VapotageLes e-cigarettes ne seront pas taxées
Le Conseil fédéral confirme son feu vert à la nicotine liquide. Mais une décision du Parlement empêche toute taxe.
- par
- Ludovic Rocchi

Les vapoteurs respirent: les flacons de nicotine ne subiront pas (pour l'instant en tout cas) l'impôt sur le tabac.
C'est fait. Hier, le ministre de la Santé Alain Berset a mis en consultation la nouvelle loi sur les produits du tabac. Comme l'a révélé «Le Matin» la semaine dernière, ce projet prévoit d'autoriser la vente en Suisse des flacons de nicotine pour les vaporettes. En contrepartie, les cigarettes électroniques seront traitées comme les autres (pub restreinte, interdiction de vente au moins de 18 ans et interdiction de vapoter dans les établissements publics). Seule différence, de taille: les flacons de nicotine ne seront pas soumis à l'impôt sur le tabac.
De quoi réjouir les vapoteurs et les cigarettiers qui se lancent à fond dans ce nouveau marché. Mais de quoi fâcher les milieux de la prévention du tabagisme, estimant que la jeunesse doit être protégée de l'addiction à la nicotine et des éventuels méfaits du vapotage encore mal connus scientifiquement.
Alors comment le ministre de la Santé justifie-t-il ce choix de ne pas taxer les e-cigarettes? Il n'en dit en fait rien, car ce n'est pas son choix! Hier, Alain Berset s'est contenté de préciser que c'est le Parlement qui a décidé en 2011 d'exempter les cigarettes électroniques de l'impôt sur le tabac (54% du prix d'un paquet classique). A l'Office fédéral de la santé publique, on ne cache pas que cette exemption pose problème en regard de l'évolution du marché. Mais il serait malvenu de vouloir corriger une décision aussi récente du Parlement.

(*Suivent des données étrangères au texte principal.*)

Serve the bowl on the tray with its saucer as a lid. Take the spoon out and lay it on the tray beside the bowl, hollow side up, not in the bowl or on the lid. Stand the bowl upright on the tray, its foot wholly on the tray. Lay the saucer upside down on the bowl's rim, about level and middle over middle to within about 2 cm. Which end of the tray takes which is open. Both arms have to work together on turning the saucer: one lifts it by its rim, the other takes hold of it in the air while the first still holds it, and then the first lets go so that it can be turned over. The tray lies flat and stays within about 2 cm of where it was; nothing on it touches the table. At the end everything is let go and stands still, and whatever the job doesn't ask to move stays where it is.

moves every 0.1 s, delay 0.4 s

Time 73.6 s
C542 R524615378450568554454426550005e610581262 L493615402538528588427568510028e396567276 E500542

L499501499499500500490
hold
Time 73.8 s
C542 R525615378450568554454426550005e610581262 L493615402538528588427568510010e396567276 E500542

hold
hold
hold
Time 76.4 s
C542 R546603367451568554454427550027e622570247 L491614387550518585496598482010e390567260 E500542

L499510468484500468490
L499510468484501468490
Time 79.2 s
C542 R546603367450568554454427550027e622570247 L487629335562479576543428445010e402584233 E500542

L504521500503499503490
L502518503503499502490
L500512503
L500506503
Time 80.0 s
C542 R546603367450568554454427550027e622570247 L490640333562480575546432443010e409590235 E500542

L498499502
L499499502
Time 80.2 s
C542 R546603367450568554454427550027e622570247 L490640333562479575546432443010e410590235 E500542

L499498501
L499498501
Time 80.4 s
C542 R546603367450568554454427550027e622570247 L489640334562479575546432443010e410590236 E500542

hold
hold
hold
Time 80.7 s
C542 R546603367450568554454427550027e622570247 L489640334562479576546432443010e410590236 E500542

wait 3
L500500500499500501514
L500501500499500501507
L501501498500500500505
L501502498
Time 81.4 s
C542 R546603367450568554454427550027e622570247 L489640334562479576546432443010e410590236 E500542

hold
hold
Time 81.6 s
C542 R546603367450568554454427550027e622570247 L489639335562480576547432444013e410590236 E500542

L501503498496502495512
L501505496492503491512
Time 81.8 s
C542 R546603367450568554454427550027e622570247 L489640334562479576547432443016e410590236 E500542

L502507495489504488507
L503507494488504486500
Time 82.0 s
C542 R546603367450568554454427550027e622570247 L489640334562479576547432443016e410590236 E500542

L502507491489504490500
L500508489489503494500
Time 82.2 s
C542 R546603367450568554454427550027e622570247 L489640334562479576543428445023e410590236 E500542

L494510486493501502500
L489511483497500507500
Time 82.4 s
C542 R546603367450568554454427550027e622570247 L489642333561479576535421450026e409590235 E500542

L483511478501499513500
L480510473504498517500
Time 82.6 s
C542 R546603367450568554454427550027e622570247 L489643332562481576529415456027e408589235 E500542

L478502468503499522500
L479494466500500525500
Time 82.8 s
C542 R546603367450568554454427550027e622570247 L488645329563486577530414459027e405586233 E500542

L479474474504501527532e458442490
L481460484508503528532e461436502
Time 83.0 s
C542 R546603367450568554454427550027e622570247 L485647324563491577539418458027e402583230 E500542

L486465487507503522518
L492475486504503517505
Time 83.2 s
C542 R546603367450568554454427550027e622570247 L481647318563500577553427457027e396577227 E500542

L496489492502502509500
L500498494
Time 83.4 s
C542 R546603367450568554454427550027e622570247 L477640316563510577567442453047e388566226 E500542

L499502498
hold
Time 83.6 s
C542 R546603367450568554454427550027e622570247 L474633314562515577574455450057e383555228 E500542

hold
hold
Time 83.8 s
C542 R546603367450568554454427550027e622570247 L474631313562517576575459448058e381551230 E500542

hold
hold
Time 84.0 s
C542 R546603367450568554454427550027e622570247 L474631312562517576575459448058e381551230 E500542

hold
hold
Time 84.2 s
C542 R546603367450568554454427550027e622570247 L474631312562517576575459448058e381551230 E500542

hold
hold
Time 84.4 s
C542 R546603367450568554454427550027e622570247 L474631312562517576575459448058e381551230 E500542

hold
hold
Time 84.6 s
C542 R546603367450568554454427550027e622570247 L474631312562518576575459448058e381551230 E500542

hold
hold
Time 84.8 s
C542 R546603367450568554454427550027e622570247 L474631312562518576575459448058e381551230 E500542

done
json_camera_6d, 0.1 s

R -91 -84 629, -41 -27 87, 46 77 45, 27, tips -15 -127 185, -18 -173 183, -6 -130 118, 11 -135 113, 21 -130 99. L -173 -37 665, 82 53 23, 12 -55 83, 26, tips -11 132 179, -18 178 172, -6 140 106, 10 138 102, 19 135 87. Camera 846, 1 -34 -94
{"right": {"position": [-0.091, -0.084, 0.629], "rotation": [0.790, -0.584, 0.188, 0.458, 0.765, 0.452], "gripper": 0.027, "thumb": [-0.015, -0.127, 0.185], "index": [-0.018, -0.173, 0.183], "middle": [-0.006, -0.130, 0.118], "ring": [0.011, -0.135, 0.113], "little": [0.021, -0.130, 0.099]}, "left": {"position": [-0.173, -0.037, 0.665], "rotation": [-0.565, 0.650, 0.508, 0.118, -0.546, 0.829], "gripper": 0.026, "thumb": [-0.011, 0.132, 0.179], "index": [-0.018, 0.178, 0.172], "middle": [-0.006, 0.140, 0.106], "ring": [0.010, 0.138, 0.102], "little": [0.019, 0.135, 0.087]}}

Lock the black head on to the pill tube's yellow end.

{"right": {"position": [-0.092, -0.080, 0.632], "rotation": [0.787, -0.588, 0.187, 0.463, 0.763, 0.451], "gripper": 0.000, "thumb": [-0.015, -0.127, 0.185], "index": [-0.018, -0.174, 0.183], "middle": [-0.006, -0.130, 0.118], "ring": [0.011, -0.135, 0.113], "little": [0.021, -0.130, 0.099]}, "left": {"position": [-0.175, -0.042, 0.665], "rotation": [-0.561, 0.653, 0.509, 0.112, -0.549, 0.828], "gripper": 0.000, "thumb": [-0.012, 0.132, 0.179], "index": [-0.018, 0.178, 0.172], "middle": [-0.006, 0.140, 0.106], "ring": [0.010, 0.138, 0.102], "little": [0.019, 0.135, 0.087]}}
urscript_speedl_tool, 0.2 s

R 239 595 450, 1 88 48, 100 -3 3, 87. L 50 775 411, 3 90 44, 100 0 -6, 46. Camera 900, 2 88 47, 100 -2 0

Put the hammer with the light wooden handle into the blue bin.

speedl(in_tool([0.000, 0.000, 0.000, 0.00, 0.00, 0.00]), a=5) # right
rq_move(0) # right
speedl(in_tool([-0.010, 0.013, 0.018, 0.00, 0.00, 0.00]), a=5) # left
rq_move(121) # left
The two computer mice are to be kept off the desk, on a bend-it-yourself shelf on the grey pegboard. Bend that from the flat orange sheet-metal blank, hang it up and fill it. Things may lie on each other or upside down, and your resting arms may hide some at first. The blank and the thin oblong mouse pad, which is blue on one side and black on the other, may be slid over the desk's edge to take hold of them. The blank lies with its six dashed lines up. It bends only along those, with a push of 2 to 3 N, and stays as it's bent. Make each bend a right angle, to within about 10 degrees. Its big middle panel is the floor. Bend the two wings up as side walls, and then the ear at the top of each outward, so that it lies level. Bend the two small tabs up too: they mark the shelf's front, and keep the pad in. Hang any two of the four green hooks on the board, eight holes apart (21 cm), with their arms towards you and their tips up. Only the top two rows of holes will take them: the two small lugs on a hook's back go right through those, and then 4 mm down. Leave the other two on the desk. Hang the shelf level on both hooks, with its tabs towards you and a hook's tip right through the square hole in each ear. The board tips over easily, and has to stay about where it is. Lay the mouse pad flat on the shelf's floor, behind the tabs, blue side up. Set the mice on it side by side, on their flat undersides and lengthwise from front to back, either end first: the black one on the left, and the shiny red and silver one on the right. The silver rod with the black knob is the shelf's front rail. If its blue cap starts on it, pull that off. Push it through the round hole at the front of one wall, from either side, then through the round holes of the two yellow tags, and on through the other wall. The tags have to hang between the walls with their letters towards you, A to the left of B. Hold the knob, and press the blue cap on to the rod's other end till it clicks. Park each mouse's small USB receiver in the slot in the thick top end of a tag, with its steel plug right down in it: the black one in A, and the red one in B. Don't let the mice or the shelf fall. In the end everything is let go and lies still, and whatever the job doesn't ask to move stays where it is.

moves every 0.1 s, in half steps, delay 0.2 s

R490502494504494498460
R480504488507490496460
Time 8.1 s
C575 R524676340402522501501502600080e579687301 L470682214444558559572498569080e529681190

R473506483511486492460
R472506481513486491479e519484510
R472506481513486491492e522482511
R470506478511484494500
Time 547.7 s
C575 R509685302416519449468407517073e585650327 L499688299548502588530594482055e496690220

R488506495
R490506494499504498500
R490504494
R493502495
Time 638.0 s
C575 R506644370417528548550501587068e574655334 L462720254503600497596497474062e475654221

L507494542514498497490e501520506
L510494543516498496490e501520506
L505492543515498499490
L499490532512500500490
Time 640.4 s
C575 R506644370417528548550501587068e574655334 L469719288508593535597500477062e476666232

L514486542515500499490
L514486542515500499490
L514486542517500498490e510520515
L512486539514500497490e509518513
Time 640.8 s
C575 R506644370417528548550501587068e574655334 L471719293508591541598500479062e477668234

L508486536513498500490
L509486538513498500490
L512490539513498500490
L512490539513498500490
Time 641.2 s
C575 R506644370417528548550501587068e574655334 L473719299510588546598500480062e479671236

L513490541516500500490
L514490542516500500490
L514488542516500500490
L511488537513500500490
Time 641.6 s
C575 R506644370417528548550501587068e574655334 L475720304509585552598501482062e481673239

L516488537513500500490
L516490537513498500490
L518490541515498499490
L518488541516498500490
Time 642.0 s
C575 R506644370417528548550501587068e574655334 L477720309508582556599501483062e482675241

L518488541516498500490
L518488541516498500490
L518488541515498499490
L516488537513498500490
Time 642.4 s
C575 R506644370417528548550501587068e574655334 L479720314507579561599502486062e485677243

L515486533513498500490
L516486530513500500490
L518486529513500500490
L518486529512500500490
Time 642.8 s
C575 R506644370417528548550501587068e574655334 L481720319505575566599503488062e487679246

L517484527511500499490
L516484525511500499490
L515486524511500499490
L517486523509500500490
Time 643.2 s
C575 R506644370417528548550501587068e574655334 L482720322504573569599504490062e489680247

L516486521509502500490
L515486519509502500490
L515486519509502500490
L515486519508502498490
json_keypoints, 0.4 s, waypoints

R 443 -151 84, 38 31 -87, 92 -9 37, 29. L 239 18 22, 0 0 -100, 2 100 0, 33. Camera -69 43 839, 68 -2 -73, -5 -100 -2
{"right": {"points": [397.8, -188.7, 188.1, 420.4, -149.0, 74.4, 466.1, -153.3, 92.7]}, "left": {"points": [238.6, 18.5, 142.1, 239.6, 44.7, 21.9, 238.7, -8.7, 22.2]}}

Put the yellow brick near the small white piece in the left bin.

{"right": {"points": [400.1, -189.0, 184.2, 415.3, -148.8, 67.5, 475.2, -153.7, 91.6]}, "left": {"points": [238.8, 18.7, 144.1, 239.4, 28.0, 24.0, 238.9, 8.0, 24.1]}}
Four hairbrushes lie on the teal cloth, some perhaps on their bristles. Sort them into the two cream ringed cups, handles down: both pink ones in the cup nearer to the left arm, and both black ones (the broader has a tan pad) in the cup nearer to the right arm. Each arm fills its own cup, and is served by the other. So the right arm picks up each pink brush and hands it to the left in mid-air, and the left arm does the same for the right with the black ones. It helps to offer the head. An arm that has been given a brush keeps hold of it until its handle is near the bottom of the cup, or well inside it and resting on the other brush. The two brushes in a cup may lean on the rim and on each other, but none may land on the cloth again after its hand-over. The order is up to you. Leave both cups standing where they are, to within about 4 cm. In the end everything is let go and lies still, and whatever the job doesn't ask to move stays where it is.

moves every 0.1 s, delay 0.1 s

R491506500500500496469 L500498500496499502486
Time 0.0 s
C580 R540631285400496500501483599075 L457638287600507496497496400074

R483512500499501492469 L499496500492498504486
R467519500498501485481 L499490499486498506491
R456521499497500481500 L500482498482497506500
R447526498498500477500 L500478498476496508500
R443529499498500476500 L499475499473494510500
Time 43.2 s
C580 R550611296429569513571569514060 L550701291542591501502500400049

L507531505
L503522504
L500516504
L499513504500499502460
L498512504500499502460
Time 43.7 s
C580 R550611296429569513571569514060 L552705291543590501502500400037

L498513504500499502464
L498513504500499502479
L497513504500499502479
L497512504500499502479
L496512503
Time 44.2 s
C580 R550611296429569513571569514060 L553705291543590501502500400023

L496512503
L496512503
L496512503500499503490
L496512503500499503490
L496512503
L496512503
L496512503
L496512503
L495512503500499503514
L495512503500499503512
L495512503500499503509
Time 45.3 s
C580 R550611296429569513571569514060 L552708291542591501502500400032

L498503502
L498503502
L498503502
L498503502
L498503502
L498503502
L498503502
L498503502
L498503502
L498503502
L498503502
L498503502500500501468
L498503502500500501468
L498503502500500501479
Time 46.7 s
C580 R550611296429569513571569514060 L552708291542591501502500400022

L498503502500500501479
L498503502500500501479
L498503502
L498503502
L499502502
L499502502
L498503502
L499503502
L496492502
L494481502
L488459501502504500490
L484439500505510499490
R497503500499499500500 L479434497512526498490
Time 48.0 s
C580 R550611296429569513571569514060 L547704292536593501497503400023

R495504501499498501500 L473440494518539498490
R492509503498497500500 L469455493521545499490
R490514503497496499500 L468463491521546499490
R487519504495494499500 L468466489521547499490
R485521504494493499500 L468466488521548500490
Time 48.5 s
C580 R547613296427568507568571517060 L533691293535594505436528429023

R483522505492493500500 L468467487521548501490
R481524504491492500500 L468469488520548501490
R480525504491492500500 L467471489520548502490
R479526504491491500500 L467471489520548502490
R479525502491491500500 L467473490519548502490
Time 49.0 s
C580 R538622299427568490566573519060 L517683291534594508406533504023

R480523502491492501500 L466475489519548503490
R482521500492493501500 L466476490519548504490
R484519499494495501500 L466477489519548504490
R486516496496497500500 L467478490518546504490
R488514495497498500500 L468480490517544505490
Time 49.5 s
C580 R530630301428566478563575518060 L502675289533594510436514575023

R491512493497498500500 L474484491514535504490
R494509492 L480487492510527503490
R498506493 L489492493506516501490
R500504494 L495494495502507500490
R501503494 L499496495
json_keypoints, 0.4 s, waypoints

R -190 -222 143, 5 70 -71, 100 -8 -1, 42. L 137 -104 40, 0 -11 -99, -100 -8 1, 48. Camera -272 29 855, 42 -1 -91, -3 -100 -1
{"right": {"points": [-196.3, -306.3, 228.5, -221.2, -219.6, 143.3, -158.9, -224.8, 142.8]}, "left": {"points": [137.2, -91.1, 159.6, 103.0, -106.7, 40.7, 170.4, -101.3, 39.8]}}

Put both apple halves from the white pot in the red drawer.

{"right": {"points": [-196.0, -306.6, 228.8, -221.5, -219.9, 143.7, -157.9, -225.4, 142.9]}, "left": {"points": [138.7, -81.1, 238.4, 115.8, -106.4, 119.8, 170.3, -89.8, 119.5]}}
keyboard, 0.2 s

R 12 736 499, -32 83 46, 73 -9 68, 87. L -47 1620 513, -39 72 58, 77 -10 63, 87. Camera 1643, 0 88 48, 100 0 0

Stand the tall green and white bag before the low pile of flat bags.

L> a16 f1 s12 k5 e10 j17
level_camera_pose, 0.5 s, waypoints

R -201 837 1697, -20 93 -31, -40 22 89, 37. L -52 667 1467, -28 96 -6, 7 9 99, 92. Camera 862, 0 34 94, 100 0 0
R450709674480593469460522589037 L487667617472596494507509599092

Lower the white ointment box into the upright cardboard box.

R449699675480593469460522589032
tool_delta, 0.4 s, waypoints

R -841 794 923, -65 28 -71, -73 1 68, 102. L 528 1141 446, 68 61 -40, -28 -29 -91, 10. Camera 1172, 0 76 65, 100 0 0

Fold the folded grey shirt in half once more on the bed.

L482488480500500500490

Discutable en termes de prévention sanitaire, l'exemption va aussi poser un problème de financement des assurances sociales. Pour l'heure, l'impôt sur le tabac rapporte encore plus de deux milliards de francs par an aux caisses de l'AVS et de l'AI. Sachant que les e-cigarettes sont en plein boom – certains analystes prédisent que la moitié du marché mondial va basculer du côté électronique – le trou dans les assurances sociales pourrait donc dépasser le milliard de francs.
Décision prise à la légère
Cet enjeu financier semble avoir complètement échappé à la large majorité des Chambres fédérales qui a voté l'exemption en 2011, contre l'avis du Conseil fédéral. Tout est parti de la motion d'un sénateur, Roberto Zanetti. Soutenue par quelques collègues fumeurs comme lui, sa motion exigeait de défiscaliser les vaporettes au nom de la «logique» de la politique de prévention. «Tout est parti de manière un peu anecdotique en discutant avec un ami qui tentait d'arrêter de fumer en passant à la vaporette, raconte Claudio Zanetti. Ses flacons de parfum sans nicotine étaient taxés. J'ai trouvé qu'il fallait faire un geste envers ceux qui tentent d'arrêter de fumer».
Voilà comment le coup est parti. Le problème, c'est que la motion qui a fini par faire un tabac devant les deux conseils du Parlement fédéral exige une exemption générale des cigarettes électroniques, sans préciser avec ou sans nicotine. Il est donc piquant qu'une motion soutenue à l'origine par des socialistes devienne aujourd'hui un éventuel problème pour les assurances sociales.
La sénatrice Géraldine Savary (PS/VD) fait partie de ceux qui ont allumé la mèche. Elle avoue que c'était une erreur: «L'évolution du marché nous a rattrapés. Il faudrait au moins taxer les vaporettes avec nicotine.» Pour l'heure, rien n'est prévu. Dans les volutes de la vapote, Berne avance décidément à tâtons!